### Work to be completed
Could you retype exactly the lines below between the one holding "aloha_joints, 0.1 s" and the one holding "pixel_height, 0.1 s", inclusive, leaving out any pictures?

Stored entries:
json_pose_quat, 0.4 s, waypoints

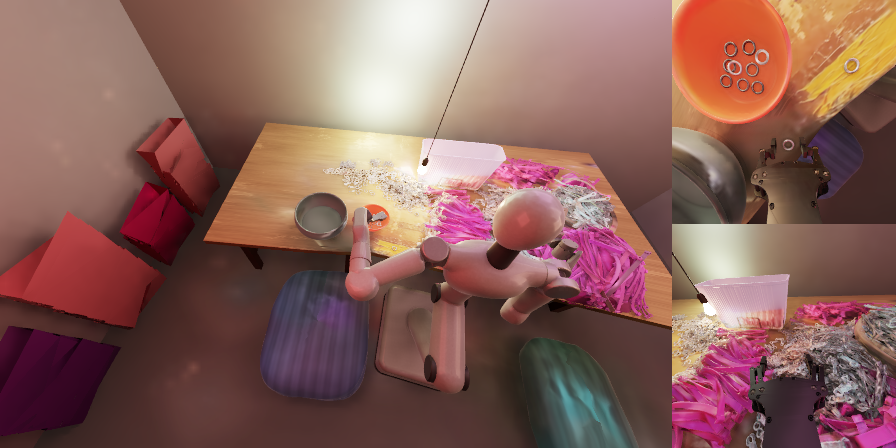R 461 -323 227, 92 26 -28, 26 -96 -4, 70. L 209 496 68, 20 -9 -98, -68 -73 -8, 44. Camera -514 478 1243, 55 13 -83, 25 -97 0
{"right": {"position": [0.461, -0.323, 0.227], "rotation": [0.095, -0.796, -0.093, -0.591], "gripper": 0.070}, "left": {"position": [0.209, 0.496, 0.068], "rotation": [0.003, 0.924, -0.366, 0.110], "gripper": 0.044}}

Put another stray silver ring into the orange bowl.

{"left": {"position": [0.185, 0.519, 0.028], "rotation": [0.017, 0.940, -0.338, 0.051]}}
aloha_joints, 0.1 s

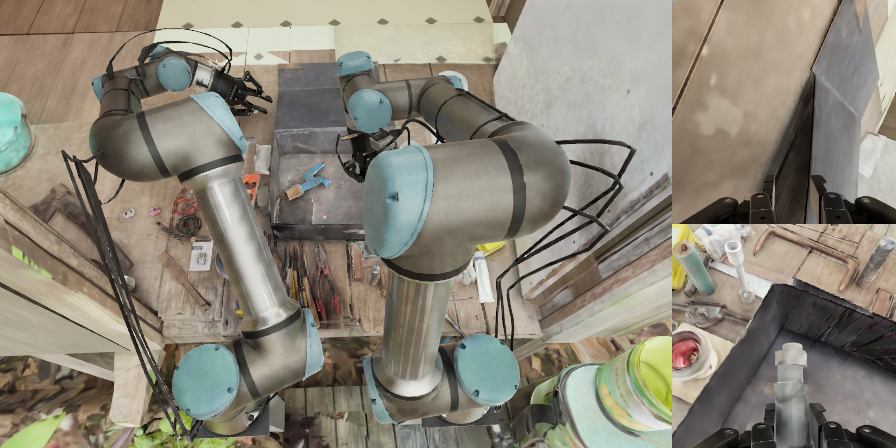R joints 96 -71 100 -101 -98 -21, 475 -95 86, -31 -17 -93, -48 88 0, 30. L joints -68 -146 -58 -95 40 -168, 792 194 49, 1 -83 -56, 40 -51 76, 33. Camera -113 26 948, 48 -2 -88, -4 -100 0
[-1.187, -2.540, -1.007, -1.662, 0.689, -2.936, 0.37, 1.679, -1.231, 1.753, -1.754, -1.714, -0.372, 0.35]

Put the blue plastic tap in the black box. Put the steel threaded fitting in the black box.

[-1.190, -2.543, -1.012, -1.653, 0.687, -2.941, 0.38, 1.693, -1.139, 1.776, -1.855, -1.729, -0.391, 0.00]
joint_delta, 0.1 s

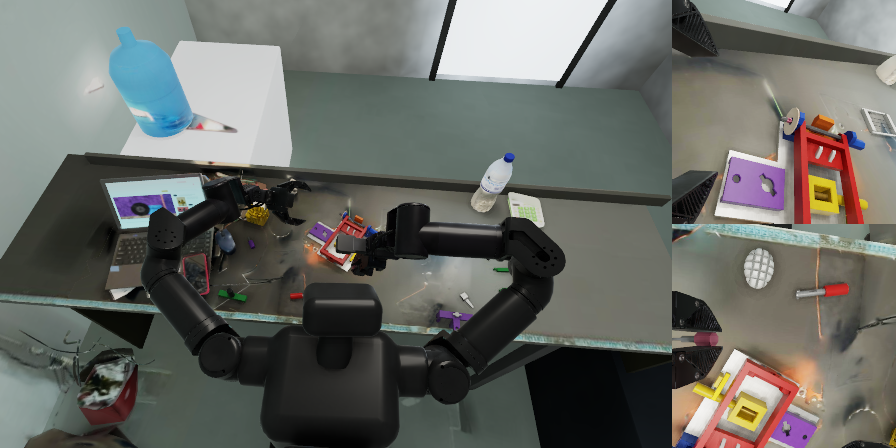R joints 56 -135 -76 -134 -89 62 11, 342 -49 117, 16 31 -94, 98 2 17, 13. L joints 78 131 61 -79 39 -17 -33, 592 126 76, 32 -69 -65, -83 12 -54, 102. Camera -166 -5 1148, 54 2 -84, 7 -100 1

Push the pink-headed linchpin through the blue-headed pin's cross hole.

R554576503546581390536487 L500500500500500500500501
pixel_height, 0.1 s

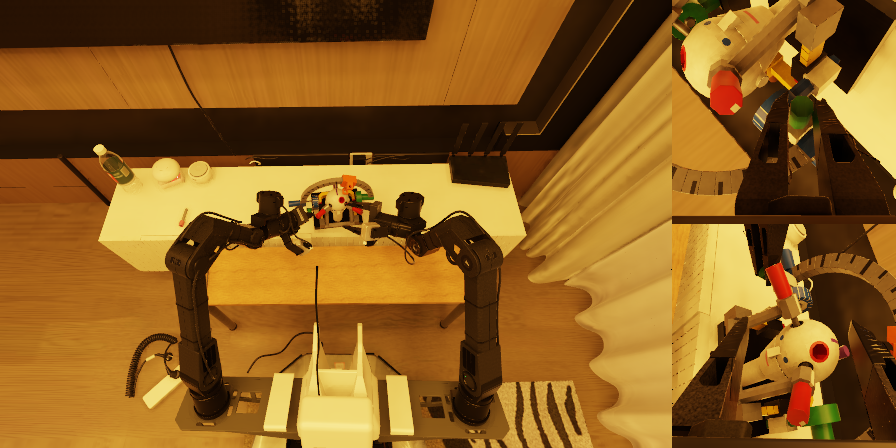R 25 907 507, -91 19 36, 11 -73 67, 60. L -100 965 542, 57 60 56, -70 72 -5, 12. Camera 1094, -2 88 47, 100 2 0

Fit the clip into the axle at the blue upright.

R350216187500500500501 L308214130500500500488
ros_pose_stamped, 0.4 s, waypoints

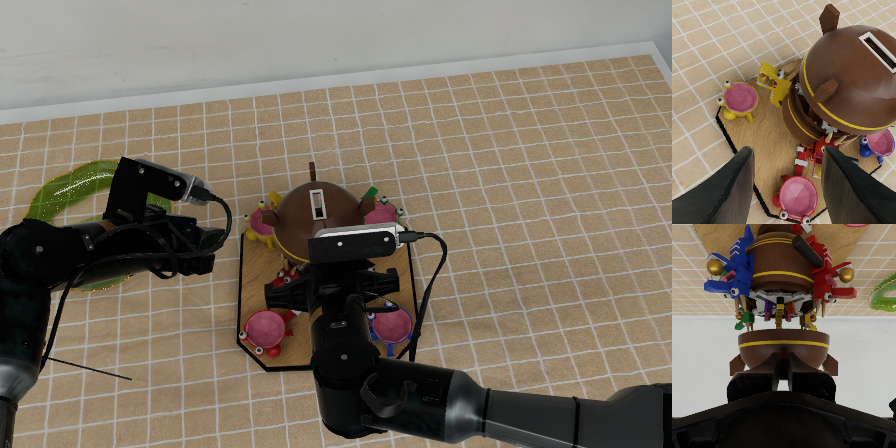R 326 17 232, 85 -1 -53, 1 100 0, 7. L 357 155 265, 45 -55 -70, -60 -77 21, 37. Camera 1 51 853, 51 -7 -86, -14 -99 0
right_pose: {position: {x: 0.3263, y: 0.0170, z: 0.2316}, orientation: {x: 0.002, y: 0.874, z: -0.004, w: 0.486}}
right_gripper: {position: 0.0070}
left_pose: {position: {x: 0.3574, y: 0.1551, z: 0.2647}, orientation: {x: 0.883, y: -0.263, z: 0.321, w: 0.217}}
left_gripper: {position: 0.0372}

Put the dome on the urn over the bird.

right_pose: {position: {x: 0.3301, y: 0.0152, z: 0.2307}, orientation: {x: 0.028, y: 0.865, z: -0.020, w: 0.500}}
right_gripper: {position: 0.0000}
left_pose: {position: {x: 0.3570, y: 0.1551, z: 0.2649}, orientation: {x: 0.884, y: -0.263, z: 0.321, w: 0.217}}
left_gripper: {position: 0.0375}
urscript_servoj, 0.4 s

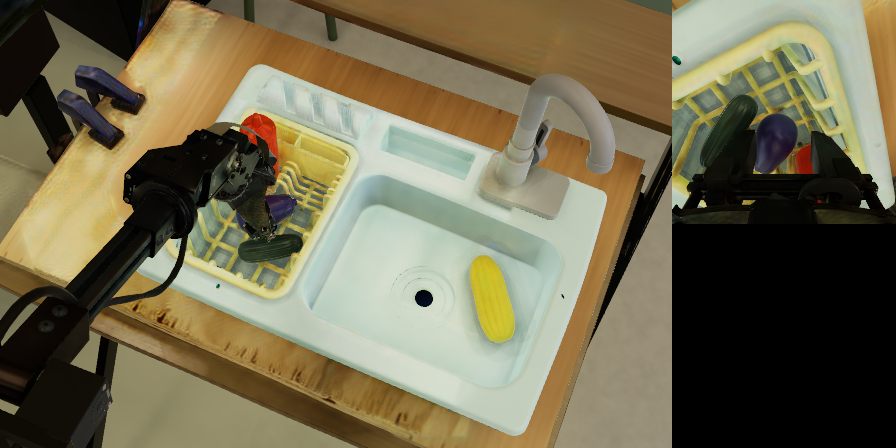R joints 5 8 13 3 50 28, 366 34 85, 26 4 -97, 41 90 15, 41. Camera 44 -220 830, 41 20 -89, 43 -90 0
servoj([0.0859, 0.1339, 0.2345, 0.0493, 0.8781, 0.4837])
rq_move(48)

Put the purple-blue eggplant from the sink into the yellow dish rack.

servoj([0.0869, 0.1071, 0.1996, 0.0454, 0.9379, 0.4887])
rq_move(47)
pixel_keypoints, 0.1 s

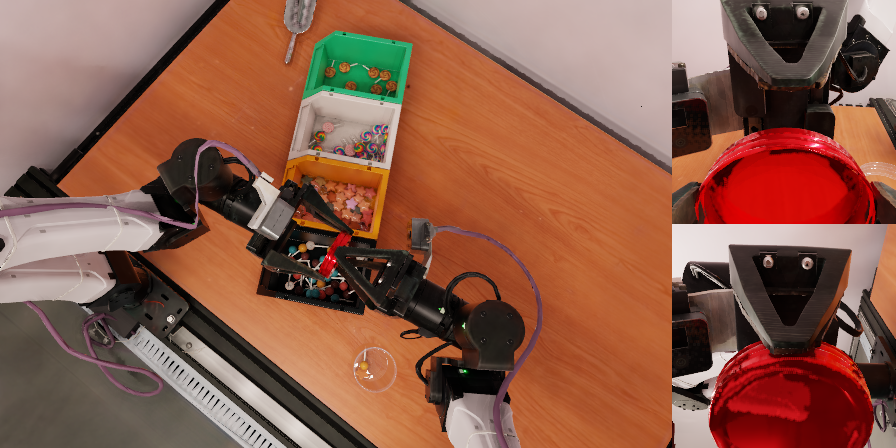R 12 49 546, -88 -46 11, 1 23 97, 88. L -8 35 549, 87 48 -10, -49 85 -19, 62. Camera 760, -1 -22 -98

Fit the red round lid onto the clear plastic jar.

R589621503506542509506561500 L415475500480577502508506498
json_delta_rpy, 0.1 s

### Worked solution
aloha_joints, 0.1 s

R joints 96 -71 100 -101 -98 -21, 475 -95 86, -31 -17 -93, -48 88 0, 30. L joints -68 -146 -58 -95 40 -168, 792 194 49, 1 -83 -56, 40 -51 76, 33. Camera -113 26 948, 48 -2 -88, -4 -100 0
[-1.187, -2.540, -1.007, -1.662, 0.689, -2.936, 0.37, 1.679, -1.231, 1.753, -1.754, -1.714, -0.372, 0.35]

Put the blue plastic tap in the black box. Put the steel threaded fitting in the black box.

[-1.190, -2.543, -1.012, -1.653, 0.687, -2.941, 0.38, 1.693, -1.139, 1.776, -1.855, -1.729, -0.391, 0.00]
joint_delta, 0.1 s

R joints 56 -135 -76 -134 -89 62 11, 342 -49 117, 16 31 -94, 98 2 17, 13. L joints 78 131 61 -79 39 -17 -33, 592 126 76, 32 -69 -65, -83 12 -54, 102. Camera -166 -5 1148, 54 2 -84, 7 -100 1

Push the pink-headed linchpin through the blue-headed pin's cross hole.

R554576503546581390536487 L500500500500500500500501
pixel_height, 0.1 s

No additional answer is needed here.